On Tuesday, a federal court in Puerto Rico will hear arguments on the constitutionality of the territory’s vaccine mandate for public employees. The case, Rodriguez Velez et. al. v. Pierluisi-Urrutia, represents the first time a federal court will weigh in on the constitutionality of a government mandate. And while the outcome of tomorrow’s hearing will have no precedential authority, an appeal to the First Circuit Court of Appeals will surely follow no matter the victor, making this case one to watch. Here’s what you need to know.
First, things first: Puerto Ricans are American citizens and for purposes of the question at issue — the constitutionality of the vaccine mandate — they hold the same rights under the United States Constitution as do citizens of the fifty states. Like states, which also have their own constitutions, Puerto Ricans also have protection guaranteed by the Puerto Rico constitution. While the lawsuit alleges violations of both constitutions, of interest nationally, will be how the federal courts interpret the U.S. Constitution.

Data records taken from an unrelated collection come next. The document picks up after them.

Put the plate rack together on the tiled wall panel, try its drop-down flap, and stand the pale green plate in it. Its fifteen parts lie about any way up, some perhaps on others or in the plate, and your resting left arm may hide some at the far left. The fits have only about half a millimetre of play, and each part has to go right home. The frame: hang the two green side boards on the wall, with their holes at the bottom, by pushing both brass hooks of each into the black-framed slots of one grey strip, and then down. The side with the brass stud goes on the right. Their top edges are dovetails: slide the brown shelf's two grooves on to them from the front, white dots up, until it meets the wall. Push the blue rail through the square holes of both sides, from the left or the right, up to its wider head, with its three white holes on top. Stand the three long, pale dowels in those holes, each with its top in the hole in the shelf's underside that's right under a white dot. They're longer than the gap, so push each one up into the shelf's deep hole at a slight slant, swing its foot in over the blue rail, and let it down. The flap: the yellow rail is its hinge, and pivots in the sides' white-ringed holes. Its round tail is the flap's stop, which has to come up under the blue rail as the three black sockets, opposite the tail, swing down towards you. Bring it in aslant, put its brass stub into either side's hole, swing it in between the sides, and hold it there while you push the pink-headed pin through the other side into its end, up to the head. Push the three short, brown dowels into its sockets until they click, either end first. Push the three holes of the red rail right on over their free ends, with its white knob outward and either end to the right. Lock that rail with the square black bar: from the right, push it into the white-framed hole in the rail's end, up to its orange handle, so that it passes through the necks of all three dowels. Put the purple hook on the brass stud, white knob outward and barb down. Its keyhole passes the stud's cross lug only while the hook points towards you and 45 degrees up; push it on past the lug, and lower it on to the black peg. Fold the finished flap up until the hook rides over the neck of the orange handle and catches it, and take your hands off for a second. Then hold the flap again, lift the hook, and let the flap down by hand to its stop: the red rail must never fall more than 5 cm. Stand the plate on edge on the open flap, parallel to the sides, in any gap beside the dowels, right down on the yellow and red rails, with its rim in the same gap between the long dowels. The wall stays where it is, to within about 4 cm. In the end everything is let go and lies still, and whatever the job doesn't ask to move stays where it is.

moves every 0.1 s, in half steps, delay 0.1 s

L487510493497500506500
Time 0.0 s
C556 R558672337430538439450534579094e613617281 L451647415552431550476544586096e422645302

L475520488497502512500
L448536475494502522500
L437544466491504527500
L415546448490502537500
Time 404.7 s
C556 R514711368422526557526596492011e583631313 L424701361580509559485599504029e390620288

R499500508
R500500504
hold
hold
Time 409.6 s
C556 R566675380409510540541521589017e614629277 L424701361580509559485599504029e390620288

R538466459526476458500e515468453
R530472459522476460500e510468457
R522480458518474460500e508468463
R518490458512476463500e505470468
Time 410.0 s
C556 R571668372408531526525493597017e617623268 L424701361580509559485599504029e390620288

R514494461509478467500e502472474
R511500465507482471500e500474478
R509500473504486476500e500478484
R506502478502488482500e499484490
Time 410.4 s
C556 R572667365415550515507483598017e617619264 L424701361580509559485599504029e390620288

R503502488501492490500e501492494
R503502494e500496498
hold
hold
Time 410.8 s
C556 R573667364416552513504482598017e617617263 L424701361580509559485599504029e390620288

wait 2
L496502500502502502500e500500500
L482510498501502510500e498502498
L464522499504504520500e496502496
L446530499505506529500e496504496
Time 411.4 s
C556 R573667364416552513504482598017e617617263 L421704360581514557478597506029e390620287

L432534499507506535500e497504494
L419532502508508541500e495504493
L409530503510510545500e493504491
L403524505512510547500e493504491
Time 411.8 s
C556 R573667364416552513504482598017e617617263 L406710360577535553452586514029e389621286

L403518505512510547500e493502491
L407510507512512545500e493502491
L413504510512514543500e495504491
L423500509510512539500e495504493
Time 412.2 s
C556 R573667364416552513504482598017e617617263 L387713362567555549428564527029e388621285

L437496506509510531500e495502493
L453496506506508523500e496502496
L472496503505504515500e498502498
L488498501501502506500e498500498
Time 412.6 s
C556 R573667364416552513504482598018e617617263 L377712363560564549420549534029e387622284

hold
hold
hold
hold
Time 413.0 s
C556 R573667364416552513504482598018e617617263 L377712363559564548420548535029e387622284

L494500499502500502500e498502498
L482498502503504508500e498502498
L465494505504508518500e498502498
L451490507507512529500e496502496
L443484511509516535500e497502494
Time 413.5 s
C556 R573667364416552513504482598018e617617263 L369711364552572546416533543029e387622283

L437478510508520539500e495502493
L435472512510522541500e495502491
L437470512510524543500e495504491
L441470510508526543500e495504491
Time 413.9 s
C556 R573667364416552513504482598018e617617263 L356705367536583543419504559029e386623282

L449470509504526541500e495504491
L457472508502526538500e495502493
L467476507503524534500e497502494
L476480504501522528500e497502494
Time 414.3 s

The vaccine mandate at issue in Rodriguez Velez came in the form of an Executive Order signed by Puerto Rico Governor Pedro Pierluisi on July 28, 2021. Executive Order 58 spanned fourteen pages, the first nine of which recited in numerous “WHEREAS” paragraphs the details of the COVID-19 pandemic and various Centers for Disease Control and Prevention and Food and Drug Administration pronouncements, as well as identifying current precedent on vaccination mandates. The mandate then ordered, “all public agencies of the Executive Branch [to] require employees who work in-person—except as otherwise provided hereinbelow—to receive a COVID-19 vaccine.”
Employees exempted from the mandate include individuals with compromised immune systems or those allergic to vaccines or with another medical condition making the vaccine dangerous to the employees. The Executive Order also provides a religious exemption, but requires the employee to provide an affidavit signed by both the employee and his minister attesting under penalty of perjury that they are rejecting the vaccine on the basis of their religious beliefs.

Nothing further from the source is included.